ElcomSoft Lawyer Says Internet Outside U.S. Law
NetRanger writes: "ElcomSoft, the company that employed Dmitry Sklyarov, has fired its opening shot, asking the court to dismiss the charges. Their argument: since the Russian company is based on the Internet, it is outside the jurisdiction of the DMCA. This is rather interesting if it holds up, because it would set a precedent which would allow other countries to tell the DMCA to just go away. If not, ElcomSoft could be out $2.25 million dollars, and the USA could find itself cold-shouldered by a lot of countries with less draconian copyright laws." Wired has another story.
You know, this is pretty interesting. As we know, ElcomSoft had all or some (I can't remember) of their website hosted in America. They may have known that, but will everyone? If a Russian (or French or Japanese or whatever) registered company is providing web hosting services from Russia but colocating in the states, how is a customer to know where their data physically resides (aside from tracking down the IP's physical location)?
The internet, in a lot of ways, is a huge mesh. I live in Tokorozawa, Japan, but my domain is hosted in the states (I'm not even sure where - Florida I think). Does my content fall under the DMCA even if I setup through a Japanese company, pay in yen, and admin through a .jp URL?
3cx.org - A truly bad website.
Great analogy, actually. Nice thought experiment. I had to go over it a couple times.
The base crime -- theft of property -- occurs in France. There are UK laws and treaties which may cover your general participation in a crime. However, the central crime took place in France and, but for the EU, the UK police wouldn't give a rat's ass/arse... at least until France made an extradition request. If you don't agree, consider that without the pickpocketing, no other charges can or do exist, except perhaps Excessive Flexibility and Grievous and Malicious Reaching.

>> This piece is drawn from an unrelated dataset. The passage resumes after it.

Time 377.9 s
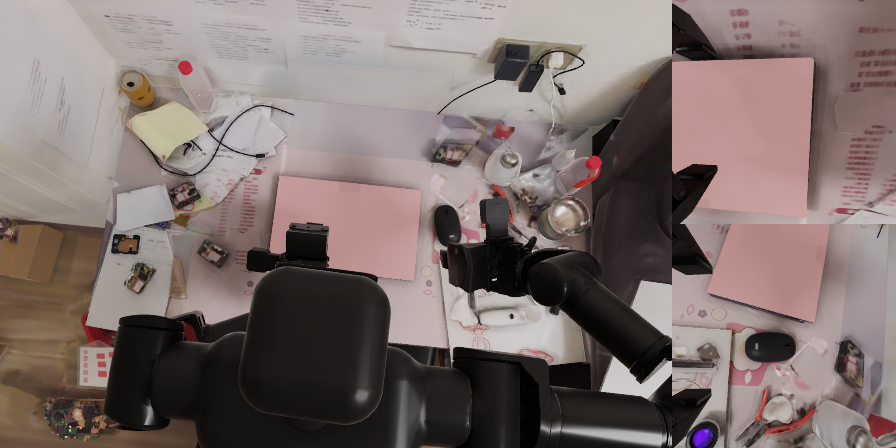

At this point, your extradition trial should ideally take into consideration whether or not what you did in France is also illegal in France. However, the UK & France are both in the EU and would have to extradite. So let's try this a bit differently:
Say you also stand in Norway and instead of dipping your hand in a Frog pocket, you go one country over and there, raise your right arm about 30-40 degrees above horizontal while yell the old mid-20th century chant. Germany has strict laws against this and would scream for extradition. Norway is not in the EU, so they are not bound to extradite, as would be the UK. This is certainly not illegal in Norway and Norway may well refuse to extradite you for the crime committed in Germany.
This is where we already have precedents in the US, and specifically with these laws. Where Denmark was required by the EU to extradite Gary Lauck to Germany even though they (Denmark) have no anti-Nazi laws of their own, the US could and did not extradite Lauck. They wouldn't even run him for mail fraud because what he was sending (he was the central source of neo-Nazi propaganda) was perfectly legal to send in and from the USA. No extradition. There's also no shutting down of neo-Nazi sites hosted in the US depite Germany's repeated requests, so all the little bastards get cheap and legal US hosting. They can only then be tried in Germany if it can be proved that they, within German (or EU) borders, were responsible for the site. ISPs don't give out customer info, not in the US and not in Germany.
Because this is the US' official position on this subject, they cannot claim that a Russian and/or his company can be held liable for doing something which is legal within their own country's borders , even if doing so violates the laws of the US, Q.E.D.
woof.
This took too long to write and no one's gonna see it. Bah.